Panoramic Vision

A computational streetscape analysis that turns panoramic street imagery into an urban reading system: sampling streets, estimating depth, clustering visual patterns, and using those groupings to interpret street quality at city scale.

“Can we understand urban environments and street characteristics from Google Street View panorama images using machine learning and Stable Diffusion techniques?”

Computational design Python + Grasshopper
Street imagery Barcelona panoramas
ML workflow Depth + clustering
Scroll to enter the pipeline
Narrative Audit

From street snapshots to an urban typology.

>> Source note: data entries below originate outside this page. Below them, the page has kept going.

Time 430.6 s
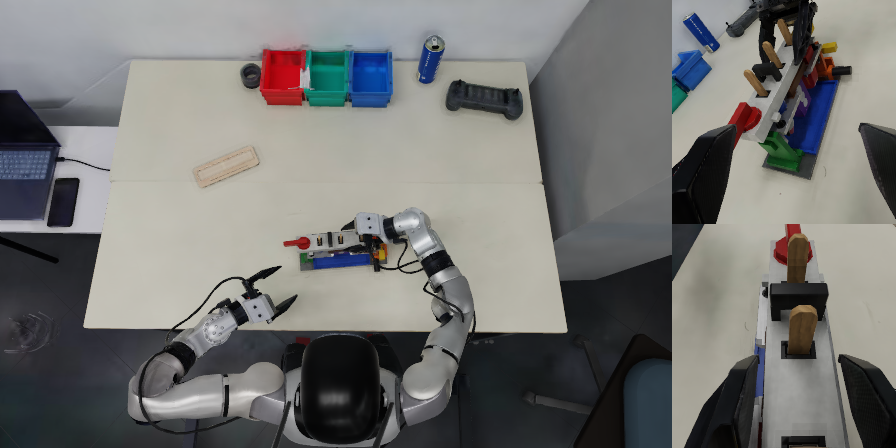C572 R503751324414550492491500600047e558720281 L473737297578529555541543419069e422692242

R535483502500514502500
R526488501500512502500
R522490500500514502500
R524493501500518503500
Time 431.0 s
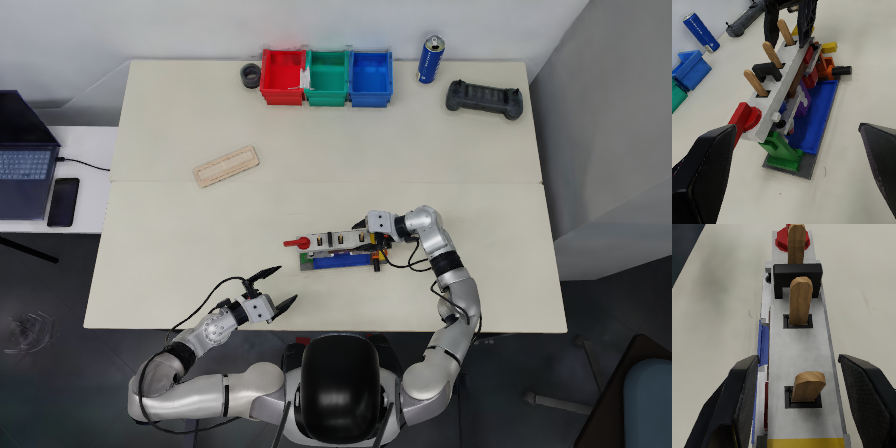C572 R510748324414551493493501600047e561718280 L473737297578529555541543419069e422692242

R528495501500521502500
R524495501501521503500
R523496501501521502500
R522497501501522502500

Street quality is often described qualitatively and site by site. This project reframes that task as a repeatable computational pipeline: identify a study area, gather panoramic street views, convert them into depth readings, cluster the resulting patterns, and map those groups back onto the city.

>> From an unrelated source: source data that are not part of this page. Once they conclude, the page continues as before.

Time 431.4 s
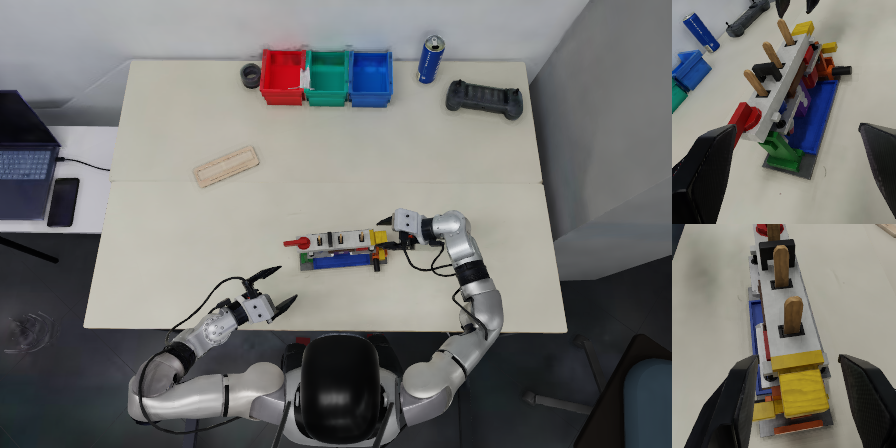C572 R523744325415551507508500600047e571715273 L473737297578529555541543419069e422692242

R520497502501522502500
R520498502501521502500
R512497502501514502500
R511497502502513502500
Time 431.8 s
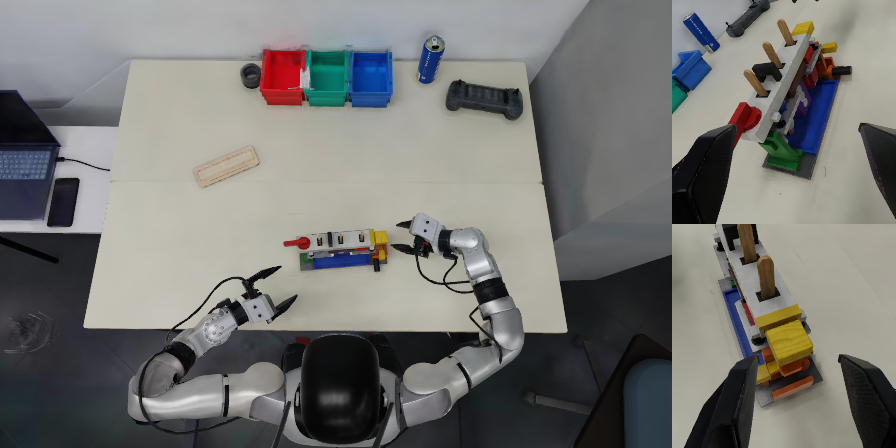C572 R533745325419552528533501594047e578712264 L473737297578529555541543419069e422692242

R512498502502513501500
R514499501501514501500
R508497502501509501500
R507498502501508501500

1. Sample Bound the study area, extract street centerlines, and locate panorama capture points.
2. Translate Use Stable Diffusion depth estimation to turn color panoramas into spatial readings.
3. Cluster Reduce dimensionality with t-SNE and compare groups with clustering analysis.
4. Interpret Read distance distributions to infer openness, clutter, edge conditions, and street quality.
Act I

Sampling the street

The first challenge is not analysis but framing: deciding where the city begins for the study, which streets matter, and how each panorama becomes a comparable urban sample.

Structural Mapping

Define the study area before reading the image.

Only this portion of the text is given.